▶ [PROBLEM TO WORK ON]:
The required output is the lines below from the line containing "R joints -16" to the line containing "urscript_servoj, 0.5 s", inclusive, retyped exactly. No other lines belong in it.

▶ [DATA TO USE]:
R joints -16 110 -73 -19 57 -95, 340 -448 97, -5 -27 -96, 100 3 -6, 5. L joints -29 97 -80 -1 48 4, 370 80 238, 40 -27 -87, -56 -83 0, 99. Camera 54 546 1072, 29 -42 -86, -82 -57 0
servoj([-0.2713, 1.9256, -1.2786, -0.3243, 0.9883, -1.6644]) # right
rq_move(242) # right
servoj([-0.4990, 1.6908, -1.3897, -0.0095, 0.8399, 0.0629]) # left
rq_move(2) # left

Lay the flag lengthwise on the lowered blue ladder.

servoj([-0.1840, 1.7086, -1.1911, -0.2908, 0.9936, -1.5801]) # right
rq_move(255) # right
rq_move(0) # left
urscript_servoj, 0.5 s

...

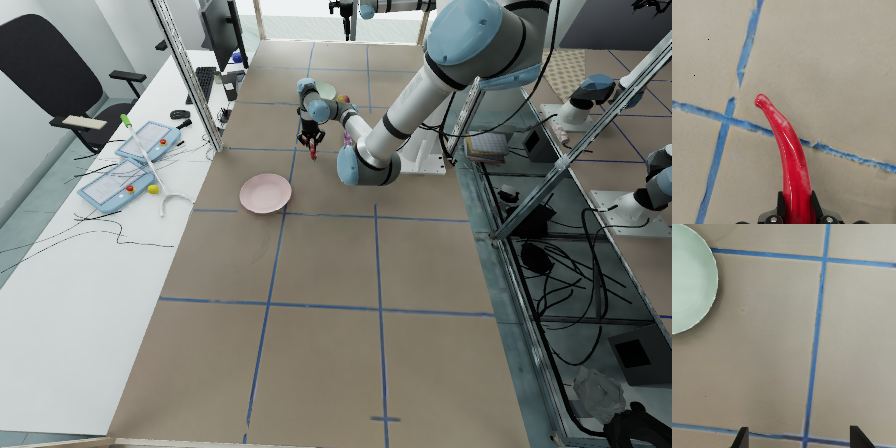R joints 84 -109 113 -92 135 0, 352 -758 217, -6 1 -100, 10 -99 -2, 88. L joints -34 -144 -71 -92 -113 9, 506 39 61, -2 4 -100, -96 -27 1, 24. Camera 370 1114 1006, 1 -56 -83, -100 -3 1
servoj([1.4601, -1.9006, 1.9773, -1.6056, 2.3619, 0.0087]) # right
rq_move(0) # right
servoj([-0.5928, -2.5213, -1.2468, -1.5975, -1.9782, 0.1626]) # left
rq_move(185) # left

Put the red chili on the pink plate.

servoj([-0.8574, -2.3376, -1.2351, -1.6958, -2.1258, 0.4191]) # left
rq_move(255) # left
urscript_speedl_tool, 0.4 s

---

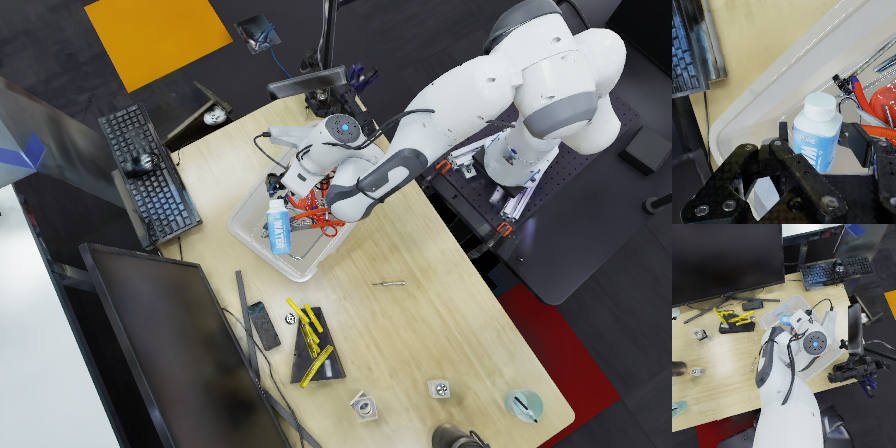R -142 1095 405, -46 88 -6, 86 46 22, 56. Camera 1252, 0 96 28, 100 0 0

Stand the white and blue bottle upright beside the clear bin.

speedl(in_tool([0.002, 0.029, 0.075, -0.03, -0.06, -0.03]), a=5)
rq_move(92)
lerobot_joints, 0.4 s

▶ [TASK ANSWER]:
R joints -16 110 -73 -19 57 -95, 340 -448 97, -5 -27 -96, 100 3 -6, 5. L joints -29 97 -80 -1 48 4, 370 80 238, 40 -27 -87, -56 -83 0, 99. Camera 54 546 1072, 29 -42 -86, -82 -57 0
servoj([-0.2713, 1.9256, -1.2786, -0.3243, 0.9883, -1.6644]) # right
rq_move(242) # right
servoj([-0.4990, 1.6908, -1.3897, -0.0095, 0.8399, 0.0629]) # left
rq_move(2) # left

Lay the flag lengthwise on the lowered blue ladder.

servoj([-0.1840, 1.7086, -1.1911, -0.2908, 0.9936, -1.5801]) # right
rq_move(255) # right
rq_move(0) # left
urscript_servoj, 0.5 s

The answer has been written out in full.